A justificativa para a falta de chips (feitos em sua maioria na Ásia) é que, no começo da pandemia, montadoras de automóveis suspenderam suas encomendas do item justamente por causa da pausa nas linhas de produção. Em paralelo, o maior número de trabalhadores em home office, pessoas em isolamento e crianças fora da escola por todo o mundo impulsionou a venda de eletroeletrônicos como laptops, smartphones e videogames. Com isso, a produção e os estoques de semicondutores foram redirecionados.

Quando a situação da pandemia se amenizou, permitindo a retomada de atividades suspensas em ritmo superior ao esperado, as fábricas de chips não deram conta dos pedidos pelo componente. “Houve um deslocamento de aplicação e de demanda bastante significativo”, confirma Flávio Sakai, diretor da Associação Brasileira de Engenharia Automotiva (AEA). A falta desse tipo de item é problema em especial para a indústria automobilística porque ela fica atualmente com 13% da produção global de semicondutores.

Em meio ao choque entre oferta e demanda vieram oscilações de preços, com reajustes que variaram entre reajustes de 5% até 250% segundo Ricardo Helmlinger, diretor da Standard America, fabricante de placas eletrônicas em Campinas (SP). Já as entregas devem permanecer impactadas ainda por alguns meses até que os fabricantes reorganizam a produção, resultando em atrasos que podem impactar linhas de produção e frear a recuperação da economia após os efeitos da pandemia.

A falta que o chip faz

Responsáveis pela paralisação da produção de montadoras no mundo todo, inclusive no Brasil, os semicondutores passaram a estar cada vez mais presentes nos automóveis. Em dez anos, a eletrônica embarcada, que tem os chips como base, representará metade do custo dos carros novos. Hoje a participação já está em 40%, segundo estudo internacional da consultoria Deloitte.

O valor é praticamente o dobro do que era há duas décadas e essa presença forte e crescente vem do aumento de novas tecnologias embutidas nos carros: freio ABS, airbags, sistema de injeção eletrônica, eletrificação, direção autônoma. Sem os componentes necessários para a fabricação, a produção deve seguir represada.

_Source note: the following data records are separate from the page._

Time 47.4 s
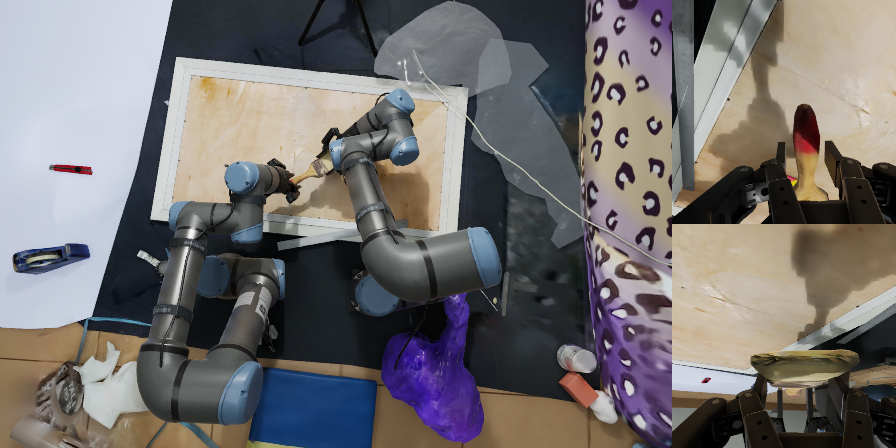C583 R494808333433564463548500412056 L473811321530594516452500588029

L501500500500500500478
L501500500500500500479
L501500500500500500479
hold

Na esteira de mais inovações, a demanda por componentes eletrônicos (que não funcionam sem semicondutores) deve crescer muito nesta década por causa da expectativa por mais veículos rodando com energia elétrica e diferentes níveis de autonomia. “Na virada dos anos 1990 para os 2000 a eletrônica era 15% a 20% do custo dos carros; hoje passa de 40% e provavelmente em 2030 vai chegar a 45% ou 50%”, diz Sakai.

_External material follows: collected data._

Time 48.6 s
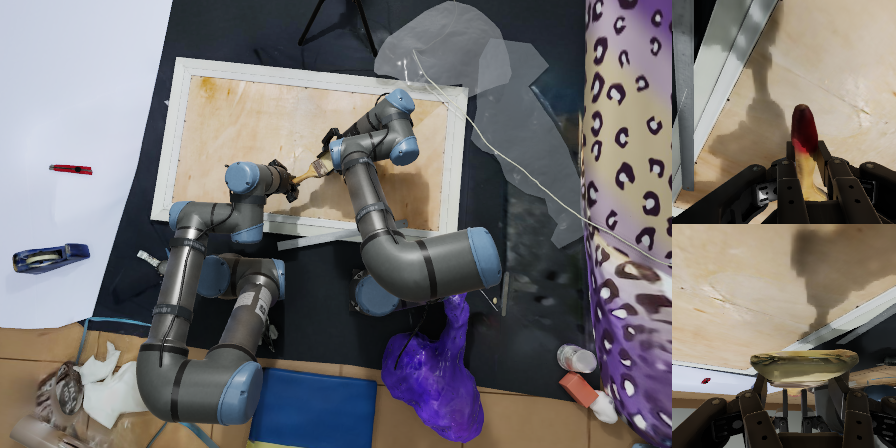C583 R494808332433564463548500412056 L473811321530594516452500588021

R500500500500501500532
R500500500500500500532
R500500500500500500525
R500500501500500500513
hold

Em outro comparativo, ele revela que no fim dos anos 1980 cada carro tinha entre 10 e 15 semicondutores. Hoje, por exemplo, um modelo SUV de médio porte tem cerca de 300 desses componentes.

Um Brasil sem chips

Os preços de peças para chips variam de acordo com a aplicação. Segundo Helmlinger, na Standard America, fabricante brasileira de placas eletrônicas, elas podem custar US$ 10 para cada mil peças ou US$ 50 a unidade. “Posso importar os mais caros, mas se faltar um capacitor que custa US$ 1 não monto a placa”, resume.

No Brasil, onde não há produção de chip, a indústria depende da importação e está disputando compras com o mundo todo. Há empresas que adquirem componentes lá fora e fazem a montagem, mas essas também estão com problemas em encontrar peças. Há empresários que acreditam na normalização do mercado no segundo semestre, mas muitos apostam que o fornecimento regular só ocorrerá em 2022.

Assim como ocorreu no início da pandemia, quando o Brasil se deu conta da necessidade de produção local de respiradores, a falta de chip despertou discussões no país sobre a nacionalização do produto. Apesar do impulso, o processo é difícil em razão da escala e dos preços dos asiáticos, que podem atropelar a competitividade.

Com informações do Estadão Conteúdo.